More strictly oriented to the exploitation of the technical aspects of ceramics, bulky jewelry from Dutch jeweler Peter Hoogeboom consists of a systematic assembly of small units of porcelain of the same dimensions, to create a new piece of clothing: a large bracelet like a sleeve, a scarf, a shirt collar. For her jewels, which are of fairly standard configurations (pearl necklaces or earrings called ‘girandole’) the Taiwanese jeweler Shu-lin Wu worked with the Japanese technique of mokume-gane, traditionally devoted to samurai armor. This ancient technique allows the jeweler to obtain many random new textures: duskiness, irregularities, inhomogenous colors.

Natalie Lude
Natalie Lude, Breakfast at Tiffany’s, Set for the Table, 2009, stoneware, brass gold plated, textile, wood, 800 x 800 x 300 mm, photo: Anais Bucher

For collars that seem classic, Finnish jeweler Terhi Tolvanen plays on the similarity of nature (juxtaposition of small branches) while the Netherlands’ Evert Nijland has protruded in relief, like buds, the kind of decorations that are traditionally painted on the surface of the porcelain. By meticulous work, less spectacular but pertinent, the rings of Swiss jeweler Andi Gut are created from dental ceramic. Their configurations, close to the proportions of a tooth, accentuate their medical references. This has something in common with the molding of female sexual organ on live models that French jeweler Carole Deltenre manufactures for her pins, all framed portraits of some intimate personal relationship.

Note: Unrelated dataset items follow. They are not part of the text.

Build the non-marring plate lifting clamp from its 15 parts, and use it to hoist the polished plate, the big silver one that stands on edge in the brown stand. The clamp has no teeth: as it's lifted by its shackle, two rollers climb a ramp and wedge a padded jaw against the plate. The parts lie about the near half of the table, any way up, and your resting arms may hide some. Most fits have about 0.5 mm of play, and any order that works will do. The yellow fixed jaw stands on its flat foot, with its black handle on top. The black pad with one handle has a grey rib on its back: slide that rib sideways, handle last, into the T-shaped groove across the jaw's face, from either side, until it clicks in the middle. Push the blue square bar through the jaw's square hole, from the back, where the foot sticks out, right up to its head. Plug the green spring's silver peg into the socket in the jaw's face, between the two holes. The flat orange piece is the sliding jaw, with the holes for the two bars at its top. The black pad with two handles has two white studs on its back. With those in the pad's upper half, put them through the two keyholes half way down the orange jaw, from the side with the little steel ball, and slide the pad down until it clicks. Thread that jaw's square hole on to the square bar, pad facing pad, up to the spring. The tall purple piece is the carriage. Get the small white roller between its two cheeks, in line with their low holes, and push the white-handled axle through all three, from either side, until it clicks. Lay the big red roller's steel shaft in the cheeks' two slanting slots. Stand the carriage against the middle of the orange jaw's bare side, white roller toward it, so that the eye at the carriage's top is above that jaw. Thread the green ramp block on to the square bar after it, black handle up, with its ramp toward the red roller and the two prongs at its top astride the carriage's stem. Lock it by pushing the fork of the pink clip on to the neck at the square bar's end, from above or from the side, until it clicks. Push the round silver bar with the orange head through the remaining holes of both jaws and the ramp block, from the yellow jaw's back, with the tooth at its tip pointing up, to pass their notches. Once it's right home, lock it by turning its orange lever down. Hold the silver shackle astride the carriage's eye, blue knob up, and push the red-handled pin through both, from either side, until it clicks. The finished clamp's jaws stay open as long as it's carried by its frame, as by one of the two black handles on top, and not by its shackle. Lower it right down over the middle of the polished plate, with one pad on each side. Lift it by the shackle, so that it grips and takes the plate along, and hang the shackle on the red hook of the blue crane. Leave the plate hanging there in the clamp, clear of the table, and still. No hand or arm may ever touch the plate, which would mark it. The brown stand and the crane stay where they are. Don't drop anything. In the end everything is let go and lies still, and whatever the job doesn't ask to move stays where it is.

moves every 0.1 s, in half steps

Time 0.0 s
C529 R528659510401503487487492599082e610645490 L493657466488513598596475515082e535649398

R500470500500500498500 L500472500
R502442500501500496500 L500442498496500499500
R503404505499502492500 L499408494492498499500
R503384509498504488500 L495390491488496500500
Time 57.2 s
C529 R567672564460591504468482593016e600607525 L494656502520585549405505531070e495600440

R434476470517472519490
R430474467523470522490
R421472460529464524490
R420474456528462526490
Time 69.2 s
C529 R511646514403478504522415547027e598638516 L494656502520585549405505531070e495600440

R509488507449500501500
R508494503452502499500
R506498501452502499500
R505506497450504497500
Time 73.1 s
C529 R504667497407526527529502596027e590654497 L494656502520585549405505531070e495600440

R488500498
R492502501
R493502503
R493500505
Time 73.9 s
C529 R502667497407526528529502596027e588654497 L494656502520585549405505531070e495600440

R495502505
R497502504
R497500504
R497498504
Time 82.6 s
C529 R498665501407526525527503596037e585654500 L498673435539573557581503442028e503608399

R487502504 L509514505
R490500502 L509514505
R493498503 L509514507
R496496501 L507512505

Finally, two jewelers have specifically developed the notion of the unportable. The large elements in white porcelain by Swiss jeweler Christof Zellweger, hung by strips or straps of leather, are suspended from a coat rack with work clothes. Breakfast at Tiffany’s by fellow Swiss Natalie Luder is a disparate set of plates arranged in a large box, like beads of a necklace.

Dimension, recovery, technical operation, manipulation or provocation . . . this exhibition highlights some creative levers of contemporary jewelry. Applied to jewelry, the implementation of this specific material highlights its wealth of creative possibilities. This demonstration of beneficial innovations is economically vital for a company like Bernardaud and for contemporary jewelry, which is always ready to experiment but which has no real space to expose its strengths and creative resources.

The author would like to thank Nathalie Nyault for her help in translating this text into English.

Author

  • Lucileee Bach

    Lucileee Bach is an art critic based in Paris. She has a PhD from the Sorbonne, which is an anthropology of the jewel as it relates to fashion and contemporary art. She has written a book about the history and design of the ring, and is co-curating an exhibition about French contemporary jewelry that will take place at the Schmuckmuseum in 2014.